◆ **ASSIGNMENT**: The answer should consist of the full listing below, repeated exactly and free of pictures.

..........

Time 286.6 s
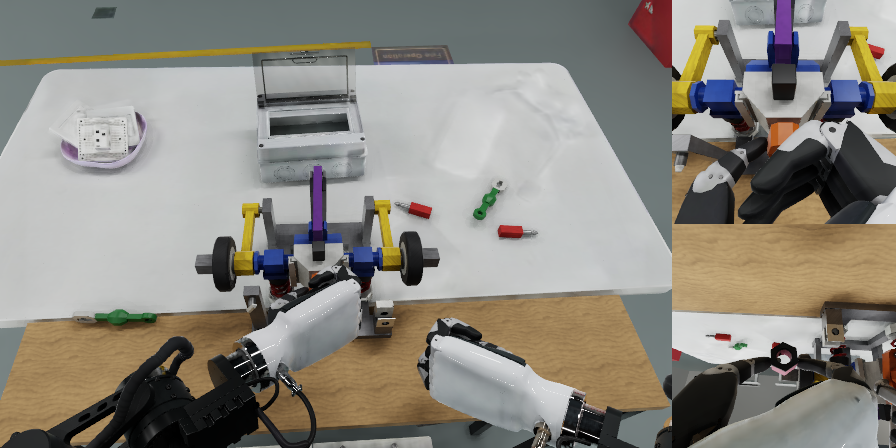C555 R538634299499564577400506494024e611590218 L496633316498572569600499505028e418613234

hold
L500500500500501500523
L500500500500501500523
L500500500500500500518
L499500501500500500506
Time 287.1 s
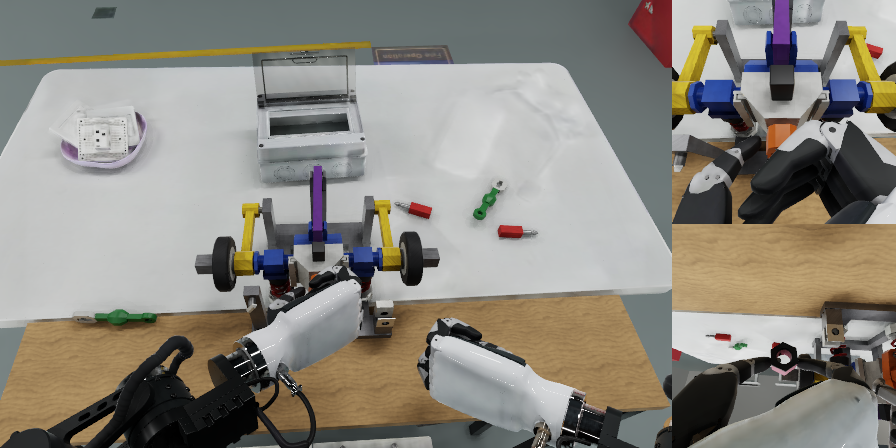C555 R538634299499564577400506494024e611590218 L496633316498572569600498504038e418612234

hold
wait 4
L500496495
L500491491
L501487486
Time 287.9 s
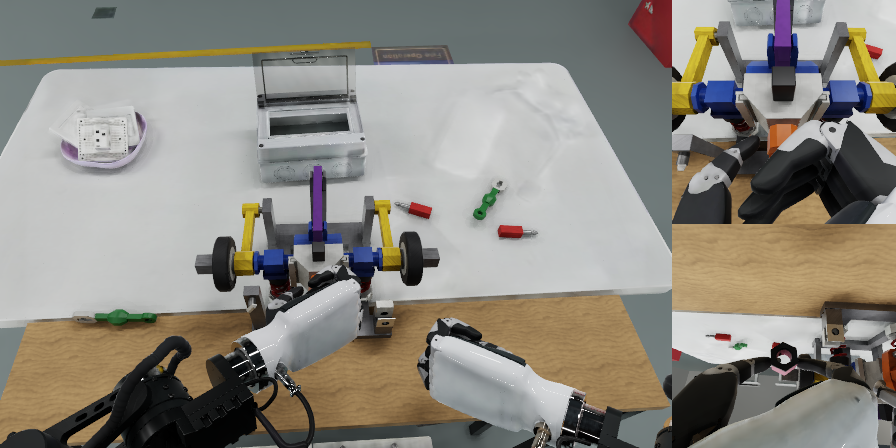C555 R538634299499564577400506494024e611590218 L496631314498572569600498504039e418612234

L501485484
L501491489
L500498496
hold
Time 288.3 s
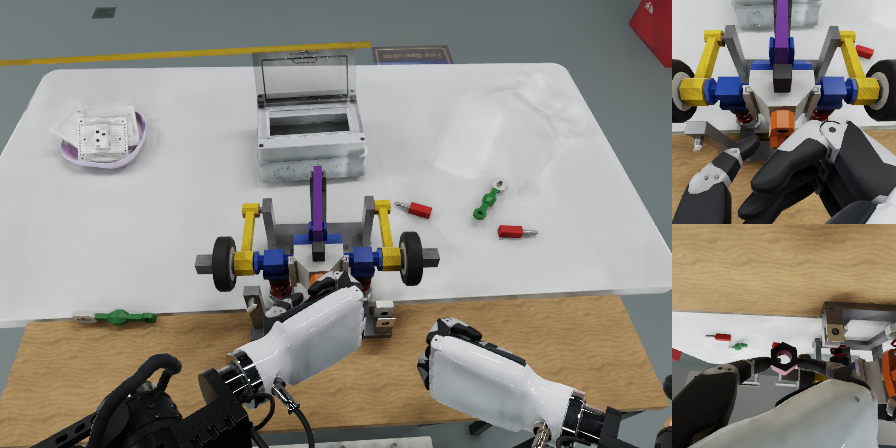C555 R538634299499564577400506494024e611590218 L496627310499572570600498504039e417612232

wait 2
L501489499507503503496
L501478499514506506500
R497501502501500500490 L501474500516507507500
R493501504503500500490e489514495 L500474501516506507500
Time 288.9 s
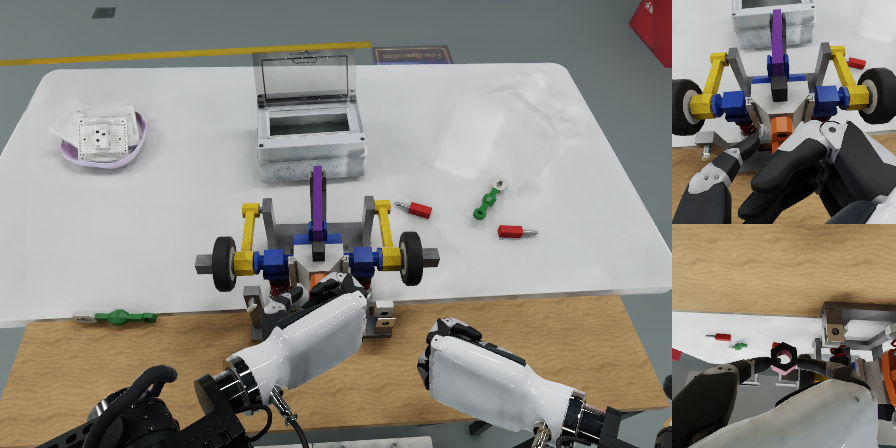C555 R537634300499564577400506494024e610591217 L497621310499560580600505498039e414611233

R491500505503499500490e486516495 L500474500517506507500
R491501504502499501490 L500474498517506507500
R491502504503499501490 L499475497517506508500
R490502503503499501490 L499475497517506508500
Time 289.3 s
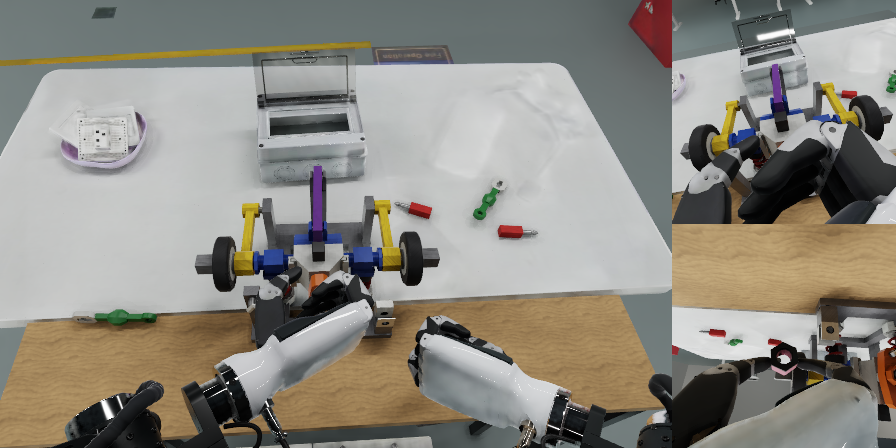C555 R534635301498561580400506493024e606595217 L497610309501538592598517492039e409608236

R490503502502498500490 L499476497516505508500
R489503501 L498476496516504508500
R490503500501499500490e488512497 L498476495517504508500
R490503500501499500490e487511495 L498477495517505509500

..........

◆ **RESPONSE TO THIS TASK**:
Time 286.6 s
C555 R538634299499564577400506494024e611590218 L496633316498572569600499505028e418613234

hold
L500500500500501500523
L500500500500501500523
L500500500500500500518
L499500501500500500506
Time 287.1 s
C555 R538634299499564577400506494024e611590218 L496633316498572569600498504038e418612234

hold
wait 4
L500496495
L500491491
L501487486
Time 287.9 s
C555 R538634299499564577400506494024e611590218 L496631314498572569600498504039e418612234

L501485484
L501491489
L500498496
hold
Time 288.3 s
C555 R538634299499564577400506494024e611590218 L496627310499572570600498504039e417612232

wait 2
L501489499507503503496
L501478499514506506500
R497501502501500500490 L501474500516507507500
R493501504503500500490e489514495 L500474501516506507500
Time 288.9 s
C555 R537634300499564577400506494024e610591217 L497621310499560580600505498039e414611233

R491500505503499500490e486516495 L500474500517506507500
R491501504502499501490 L500474498517506507500
R491502504503499501490 L499475497517506508500
R490502503503499501490 L499475497517506508500
Time 289.3 s
C555 R534635301498561580400506493024e606595217 L497610309501538592598517492039e409608236

R490503502502498500490 L499476497516505508500
R489503501 L498476496516504508500
R490503500501499500490e488512497 L498476495517504508500
R490503500501499500490e487511495 L498477495517505509500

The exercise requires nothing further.